Symmetric polynomial from graphs Let $g$ be a directed, connected multigraph, on $n$ vertices, without loops.
Define 
$$P_g(x_1,\dots,x_n) := Sym\left[ \prod_{(i,j) \in g} (x_i-x_j) \right]$$
where $(i,j)$ is the directed edge from $i$ to $j,$ and $Sym$ denotes the symmetrization,
that is, sum of all permutations of variables in the argument.
Now, for some multigraphs $g,$ we have that $P_g$ is identically zero.
A sufficient condition is that if we can change the direction of an odd number of edges in $g$
and obtain a graph isomorphic to $g,$ then $P_g$ is identically 0.
This is however not necessary, as the graph with edges (1,2),(2,3),(3,4),(2,4),(2,4)
will give a polynomial that is identically 0.
The number of connected multigraphs with n edges that yields a zero polynomial 
are, for n=1,..,6, equal to 1,0,3,2,19,20, and this sequence gives no hits in Sloane.
What I am asking for is a necessary and sufficient condition of a graph that gives the zero polynomial, as defined by the procedure above.
EDIT: Note that if $g_1$ and $g_2$ are isomorphic as undirected graphs, 
then $P_{g_1} = \pm P_{g_2}.$ Changing the direction of one single edge changes the sign of the associated polynomial.

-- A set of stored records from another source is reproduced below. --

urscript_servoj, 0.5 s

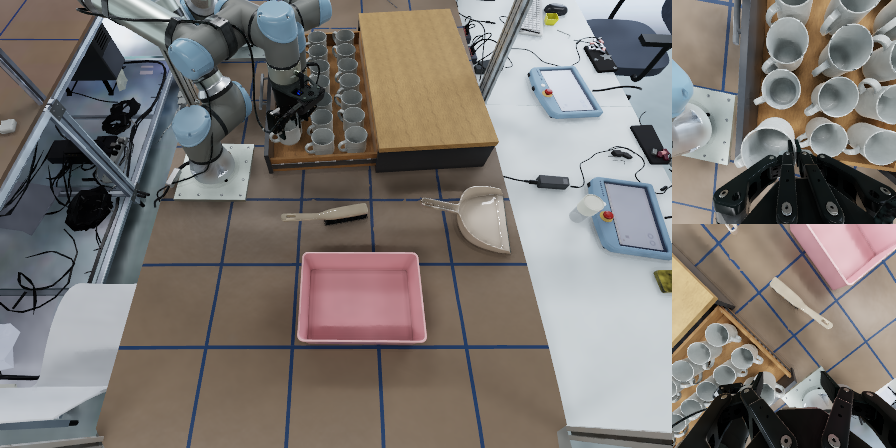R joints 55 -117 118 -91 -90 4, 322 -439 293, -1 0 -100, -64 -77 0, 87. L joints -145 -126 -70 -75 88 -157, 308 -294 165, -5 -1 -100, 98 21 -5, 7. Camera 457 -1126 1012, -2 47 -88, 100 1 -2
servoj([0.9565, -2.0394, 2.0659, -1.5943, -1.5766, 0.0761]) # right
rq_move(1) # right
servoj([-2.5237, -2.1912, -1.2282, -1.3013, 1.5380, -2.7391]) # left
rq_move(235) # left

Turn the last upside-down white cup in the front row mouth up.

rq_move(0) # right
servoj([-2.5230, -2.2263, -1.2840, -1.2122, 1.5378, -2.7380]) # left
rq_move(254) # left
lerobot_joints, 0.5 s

 A: I am afraid this innocuous-looking question is in fact extremely hard, and I would be surprised if one could find a necessary and sufficient criterion which is more useful than the definition itself. Here is why:
The question pertains to the classical invariant theory of binary forms.
Firstly, suppose your graph is $v$-regular, i.e., all vertices have the same valence $v$.
Then if the $x_1,\ldots,x_n$ are interpreted as the roots of a polynomial of degree $n$,
or after homogenization as a homogeneous polynomial of degree $n$ in two variables,
i.e., a binary form, your sum defines an $SL_2$ invariant for such a binary form.
The nonregular case likewise corresponds to what 19th century mathematicians called
covariants.
Here is a fact. In the regular case, the product $nv$ has to be even since this is twice the
number of edges. Take $n=5$ and $v$ even but not divisible by 4 such that $v<18$. Then for every graph satisfying
this condition the polynomial is identically zero.
Likewise you can take $v=5$ and impose $n$ even but not divisible by 4 and $n<18$ and the result also is that 
all graphs of this kind give zero. This is a nontrivial fact which has to do with
the invariants of the binary quintic: there is no skew invariant before degree 18 which is
the degree of Hermite's invariant.
Another example of your question is the following. Take $n=m^2$, and arrange the vertices
into an $m\times m$ square array. Take for the graph $g$ the following:
put an edge between two vertices if they are in the same row or in the same column.
It is trivial to see that the polynomial will vanish if $m$ is odd.
Now if you can prove that the graph polynomial is nonzero (for any even $m$)
then you would have proved the Alon-Tarsi conjecture, which implies the even case
of the Rota basis conjecture.
As far as I know these are widely open problems.
A reference on the general graph polynomial vanishing question is:
G. Sabidussi, Binary invariants and orientations of graphs, Disc. Math 101 (1992), pp. 251-277.
This very question was historically important for the development of graph theory since it motivated Petersen's work.